See the related KB article for vSphere Kubernetes here.

Solution 1 - Temporarily Disable the ValidatingWebhook

Before provisioning new Control plane nodes (which includes upgrading them), you can temporarily disable the ValidatingWebhook and re-enable it afterward.

Set the features.detections.kubernetes_audit.enabled to false

features:
  detections:
    kubernetes_audit:
      enabled: false

Provision the new node and wait for it to be ready
Revert the change made at point 1: set features.detections.kubernetes_audit.enabled to true
```
features:
  detections:
    kubernetes_audit:
      enabled: true
```

This is a temporary solution, that must be executed every time you provision new nodes that are part of the Control plane. It creates a complete blind spot on detections based on Kubernetes actions, but only for a short time.

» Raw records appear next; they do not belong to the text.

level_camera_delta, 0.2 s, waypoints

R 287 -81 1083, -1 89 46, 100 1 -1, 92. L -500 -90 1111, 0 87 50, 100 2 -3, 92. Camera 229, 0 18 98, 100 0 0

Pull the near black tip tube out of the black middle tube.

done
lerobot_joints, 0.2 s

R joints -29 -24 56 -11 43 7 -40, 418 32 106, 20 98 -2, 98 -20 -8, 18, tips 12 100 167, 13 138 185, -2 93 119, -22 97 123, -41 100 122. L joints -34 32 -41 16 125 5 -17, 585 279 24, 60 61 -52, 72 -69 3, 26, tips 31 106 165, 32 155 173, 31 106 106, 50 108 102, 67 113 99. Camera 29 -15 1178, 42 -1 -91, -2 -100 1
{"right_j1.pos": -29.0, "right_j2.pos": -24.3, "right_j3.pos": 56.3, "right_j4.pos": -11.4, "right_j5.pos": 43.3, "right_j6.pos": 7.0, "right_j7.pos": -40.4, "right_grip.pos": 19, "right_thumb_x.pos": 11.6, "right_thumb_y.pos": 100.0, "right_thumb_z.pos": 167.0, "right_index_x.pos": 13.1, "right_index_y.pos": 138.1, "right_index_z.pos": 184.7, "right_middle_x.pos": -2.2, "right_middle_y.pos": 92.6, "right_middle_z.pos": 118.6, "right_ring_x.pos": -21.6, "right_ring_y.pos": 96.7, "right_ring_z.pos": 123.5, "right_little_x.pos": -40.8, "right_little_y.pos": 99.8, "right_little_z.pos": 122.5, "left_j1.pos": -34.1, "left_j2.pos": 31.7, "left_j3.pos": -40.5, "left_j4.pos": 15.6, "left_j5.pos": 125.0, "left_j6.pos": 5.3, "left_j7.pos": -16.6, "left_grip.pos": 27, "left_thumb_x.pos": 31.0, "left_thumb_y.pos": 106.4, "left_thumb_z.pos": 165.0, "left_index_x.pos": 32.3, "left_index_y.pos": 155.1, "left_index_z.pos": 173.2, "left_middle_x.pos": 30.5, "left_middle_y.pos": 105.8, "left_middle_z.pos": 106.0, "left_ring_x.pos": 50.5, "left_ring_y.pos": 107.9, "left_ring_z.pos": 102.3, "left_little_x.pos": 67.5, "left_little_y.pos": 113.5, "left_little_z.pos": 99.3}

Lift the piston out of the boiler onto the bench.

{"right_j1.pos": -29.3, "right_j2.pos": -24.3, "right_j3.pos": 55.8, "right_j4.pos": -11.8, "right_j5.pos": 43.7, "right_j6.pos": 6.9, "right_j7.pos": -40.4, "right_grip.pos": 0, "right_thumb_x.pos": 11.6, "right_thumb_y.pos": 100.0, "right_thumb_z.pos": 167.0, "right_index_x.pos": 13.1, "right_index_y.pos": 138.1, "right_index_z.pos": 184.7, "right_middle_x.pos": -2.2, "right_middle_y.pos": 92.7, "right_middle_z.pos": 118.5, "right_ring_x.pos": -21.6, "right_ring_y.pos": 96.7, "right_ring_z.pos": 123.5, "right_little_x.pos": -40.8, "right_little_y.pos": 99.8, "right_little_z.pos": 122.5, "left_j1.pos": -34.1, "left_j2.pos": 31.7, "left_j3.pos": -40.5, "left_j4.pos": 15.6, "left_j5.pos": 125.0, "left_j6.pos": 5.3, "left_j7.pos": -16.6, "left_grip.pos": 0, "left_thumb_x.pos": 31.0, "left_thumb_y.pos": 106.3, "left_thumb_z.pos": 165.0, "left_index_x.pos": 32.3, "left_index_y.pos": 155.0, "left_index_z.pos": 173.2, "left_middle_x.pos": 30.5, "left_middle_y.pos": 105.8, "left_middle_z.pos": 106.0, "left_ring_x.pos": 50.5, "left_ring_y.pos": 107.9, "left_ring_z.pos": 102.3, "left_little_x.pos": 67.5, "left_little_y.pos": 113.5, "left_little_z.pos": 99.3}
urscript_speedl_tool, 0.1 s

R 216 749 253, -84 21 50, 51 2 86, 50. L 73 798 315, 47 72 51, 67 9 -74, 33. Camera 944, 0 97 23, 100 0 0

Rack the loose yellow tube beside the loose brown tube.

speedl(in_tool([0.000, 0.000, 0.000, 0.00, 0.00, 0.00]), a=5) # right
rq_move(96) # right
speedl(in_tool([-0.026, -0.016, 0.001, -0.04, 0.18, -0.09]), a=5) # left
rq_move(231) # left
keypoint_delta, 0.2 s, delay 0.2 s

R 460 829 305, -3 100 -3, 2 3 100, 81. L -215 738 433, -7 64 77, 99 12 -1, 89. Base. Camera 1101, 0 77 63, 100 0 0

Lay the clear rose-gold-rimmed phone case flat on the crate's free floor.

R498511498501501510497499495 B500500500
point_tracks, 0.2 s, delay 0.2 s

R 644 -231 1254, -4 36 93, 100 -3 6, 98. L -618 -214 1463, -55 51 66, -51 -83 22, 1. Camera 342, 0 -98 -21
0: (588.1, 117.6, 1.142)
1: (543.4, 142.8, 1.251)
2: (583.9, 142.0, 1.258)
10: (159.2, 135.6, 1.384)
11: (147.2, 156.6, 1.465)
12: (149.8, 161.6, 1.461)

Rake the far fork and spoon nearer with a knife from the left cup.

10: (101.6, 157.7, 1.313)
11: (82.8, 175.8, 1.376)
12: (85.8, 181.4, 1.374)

Solution 2 - Exclude Sensitive Namespaces from the ValidatingWebhook

You can tune the ValidatingWebhook to be bypassed for components required for node provisioning. This can be done either by ignoring namespaces, or by refining the ValidatingWebhook rule. The resources to bypass and how to bypass them depend on each single distribution. To understand it, you need to inspect the logs and see what resources fail to be provisioned.

To ignore namespaces, use features.detections.kubernetes_audit.excluded_namespaces attribute in the Shield chart and add those you want to exclude. For instance, with kube-system:

features:
  detections:
    kubernetes_audit:
      excluded_namespaces:
        - kube-system

You can also customize the ValidatingWebhook rule. For instance, to exclude Cluster-scoped resources:

features:
  detections:
    kubernetes_audit:
      webhook_rules:  # +doc-gen:break
        - apiGroups:
            - ""
            - apps
            - autoscaling
            - batch
            - networking.k8s.io
            - rbac.authorization.k8s.io
            - extensions
          apiVersions:
            - '*'
          operations:
            - '*'
          resources:
            - '*/*'
          scope: Namespaced

This is a longer-term solution, but it requires more effort and tuning to be set up. It’s also creating a persistent blind-spot, even if narrower.